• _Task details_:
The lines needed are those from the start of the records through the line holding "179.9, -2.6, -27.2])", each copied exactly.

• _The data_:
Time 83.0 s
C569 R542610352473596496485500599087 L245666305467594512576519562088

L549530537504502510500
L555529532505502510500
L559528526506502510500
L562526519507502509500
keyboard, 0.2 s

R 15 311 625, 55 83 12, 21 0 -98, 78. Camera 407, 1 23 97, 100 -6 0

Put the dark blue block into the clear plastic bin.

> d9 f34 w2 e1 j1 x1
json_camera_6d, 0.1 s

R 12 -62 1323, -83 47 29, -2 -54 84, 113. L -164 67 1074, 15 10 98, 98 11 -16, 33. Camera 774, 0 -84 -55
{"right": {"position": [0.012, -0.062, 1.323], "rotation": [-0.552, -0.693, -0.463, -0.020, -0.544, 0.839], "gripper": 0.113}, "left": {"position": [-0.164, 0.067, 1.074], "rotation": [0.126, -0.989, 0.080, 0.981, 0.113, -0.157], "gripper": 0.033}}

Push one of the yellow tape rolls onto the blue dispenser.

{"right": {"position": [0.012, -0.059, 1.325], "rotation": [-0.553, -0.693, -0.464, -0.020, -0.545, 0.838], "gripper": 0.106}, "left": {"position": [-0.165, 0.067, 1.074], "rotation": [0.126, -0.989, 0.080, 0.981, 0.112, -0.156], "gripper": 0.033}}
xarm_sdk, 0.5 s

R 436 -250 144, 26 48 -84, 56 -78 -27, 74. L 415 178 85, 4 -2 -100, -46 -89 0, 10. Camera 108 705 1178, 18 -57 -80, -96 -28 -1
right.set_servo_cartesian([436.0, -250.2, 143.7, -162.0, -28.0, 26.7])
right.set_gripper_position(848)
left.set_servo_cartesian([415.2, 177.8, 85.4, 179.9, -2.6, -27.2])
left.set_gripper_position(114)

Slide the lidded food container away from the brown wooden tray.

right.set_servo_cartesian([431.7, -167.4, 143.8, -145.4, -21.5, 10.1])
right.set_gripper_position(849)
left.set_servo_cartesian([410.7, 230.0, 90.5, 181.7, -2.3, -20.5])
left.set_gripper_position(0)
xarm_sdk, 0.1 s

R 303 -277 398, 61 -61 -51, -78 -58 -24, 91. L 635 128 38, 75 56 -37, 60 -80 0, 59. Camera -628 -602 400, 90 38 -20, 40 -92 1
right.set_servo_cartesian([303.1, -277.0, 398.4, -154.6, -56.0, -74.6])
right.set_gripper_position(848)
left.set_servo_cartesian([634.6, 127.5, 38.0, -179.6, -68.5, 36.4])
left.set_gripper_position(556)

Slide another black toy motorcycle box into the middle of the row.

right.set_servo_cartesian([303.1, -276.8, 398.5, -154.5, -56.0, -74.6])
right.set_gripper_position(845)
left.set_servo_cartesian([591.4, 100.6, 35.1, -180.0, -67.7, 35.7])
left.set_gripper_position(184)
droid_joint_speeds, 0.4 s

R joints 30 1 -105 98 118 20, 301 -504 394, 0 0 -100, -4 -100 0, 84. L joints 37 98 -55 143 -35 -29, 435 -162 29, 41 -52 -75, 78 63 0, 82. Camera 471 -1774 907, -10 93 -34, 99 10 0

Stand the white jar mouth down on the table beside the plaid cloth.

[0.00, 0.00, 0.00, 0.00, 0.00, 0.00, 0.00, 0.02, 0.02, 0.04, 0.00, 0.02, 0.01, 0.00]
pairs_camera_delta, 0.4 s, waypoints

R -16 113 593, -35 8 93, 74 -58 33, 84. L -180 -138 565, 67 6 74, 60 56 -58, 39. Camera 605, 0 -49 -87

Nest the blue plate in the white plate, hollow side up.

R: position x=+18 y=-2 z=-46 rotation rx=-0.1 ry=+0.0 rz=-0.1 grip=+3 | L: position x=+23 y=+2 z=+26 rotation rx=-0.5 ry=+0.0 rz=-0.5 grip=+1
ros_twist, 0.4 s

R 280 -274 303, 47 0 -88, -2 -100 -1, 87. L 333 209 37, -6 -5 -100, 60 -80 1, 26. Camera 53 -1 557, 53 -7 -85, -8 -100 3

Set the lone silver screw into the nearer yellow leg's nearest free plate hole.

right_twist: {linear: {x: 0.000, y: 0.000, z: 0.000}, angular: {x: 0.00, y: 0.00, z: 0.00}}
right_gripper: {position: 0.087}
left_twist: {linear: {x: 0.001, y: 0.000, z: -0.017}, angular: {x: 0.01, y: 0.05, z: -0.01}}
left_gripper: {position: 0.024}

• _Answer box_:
Time 83.0 s
C569 R542610352473596496485500599087 L245666305467594512576519562088

L549530537504502510500
L555529532505502510500
L559528526506502510500
L562526519507502509500
keyboard, 0.2 s

R 15 311 625, 55 83 12, 21 0 -98, 78. Camera 407, 1 23 97, 100 -6 0

Put the dark blue block into the clear plastic bin.

> d9 f34 w2 e1 j1 x1
json_camera_6d, 0.1 s

R 12 -62 1323, -83 47 29, -2 -54 84, 113. L -164 67 1074, 15 10 98, 98 11 -16, 33. Camera 774, 0 -84 -55
{"right": {"position": [0.012, -0.062, 1.323], "rotation": [-0.552, -0.693, -0.463, -0.020, -0.544, 0.839], "gripper": 0.113}, "left": {"position": [-0.164, 0.067, 1.074], "rotation": [0.126, -0.989, 0.080, 0.981, 0.113, -0.157], "gripper": 0.033}}

Push one of the yellow tape rolls onto the blue dispenser.

{"right": {"position": [0.012, -0.059, 1.325], "rotation": [-0.553, -0.693, -0.464, -0.020, -0.545, 0.838], "gripper": 0.106}, "left": {"position": [-0.165, 0.067, 1.074], "rotation": [0.126, -0.989, 0.080, 0.981, 0.112, -0.156], "gripper": 0.033}}
xarm_sdk, 0.5 s

R 436 -250 144, 26 48 -84, 56 -78 -27, 74. L 415 178 85, 4 -2 -100, -46 -89 0, 10. Camera 108 705 1178, 18 -57 -80, -96 -28 -1
right.set_servo_cartesian([436.0, -250.2, 143.7, -162.0, -28.0, 26.7])
right.set_gripper_position(848)
left.set_servo_cartesian([415.2, 177.8, 85.4, 179.9, -2.6, -27.2])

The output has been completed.